In Somalia, al Shabaab claimed credit for a suicide car bomb attack in Mogadishu that killed at least two police officers. Reuters tells us that the car bomb exploded just outside of Mogadishu’s traffic police headquarters and wounded three other police officers.
Twitter has barred intelligence agencies from utilizing Dataminr, a tool used to filter the social media platform’s postings. According to the Wall Street Journal, “the move, which hasn’t been publicly announced, was confirmed by a senior U.S. intelligence official and other people familiar with the matter. The service - which sends out alerts of unfolding terror attacks, political unrest, and other potentially important events - isn’t directly provided by Twitter, but instead by Dataminr Inc., a private company that mines public Twitter feeds for clients.” The barring represents that latest tension point between Silicon Valley and the federal government over privacy and security.

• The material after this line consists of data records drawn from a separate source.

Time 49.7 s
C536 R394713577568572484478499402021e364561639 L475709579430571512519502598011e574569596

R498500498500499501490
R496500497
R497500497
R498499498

Senator Mike Rounds (R-SD) will introduce the Cyber Act of War Act of 2016 today, which will require the administration to adequately define what would constitute an act of war in cyberspace. In his piece in the Wall Street Journal, Senator Rounds writes, “America needs a clear and concise definition of when an attack in cyberspace constitutes an act of war.” You can read his full argument in the Journal here.
Parting Shot: The Washington Post’s Andrew Roth received a three-day press tour to travel with the Russian army in Syria. He went, despite a threat that it will be his last trip if he wrote poorly about Russia’s military, and shared his story of the 56 hours he spent with them. Check his piece out here.
ICYMI: This Weekend, on Lawfare
Alex McQuade shared The Week That Was, rounding up all of Lawfare’s content from last week.
Cody Poplin released the latest Lawfare Podcast featuring Juliette Kayyem on her new book Security Mom.
John Bellinger commented on the proposed legislation to micromanage the National Security Council and indicated that it raises constitutional and political concerns.
Paul Rosenzweig told us that the Intelligence Community thinks Harvard is wrong about encryption.
In Sunday’s Foreign Policy Essay, Carol Saivetz analyzed Russia’s pullout from Syria and pointed out that Moscow is more involved in Syria than it likes to admit.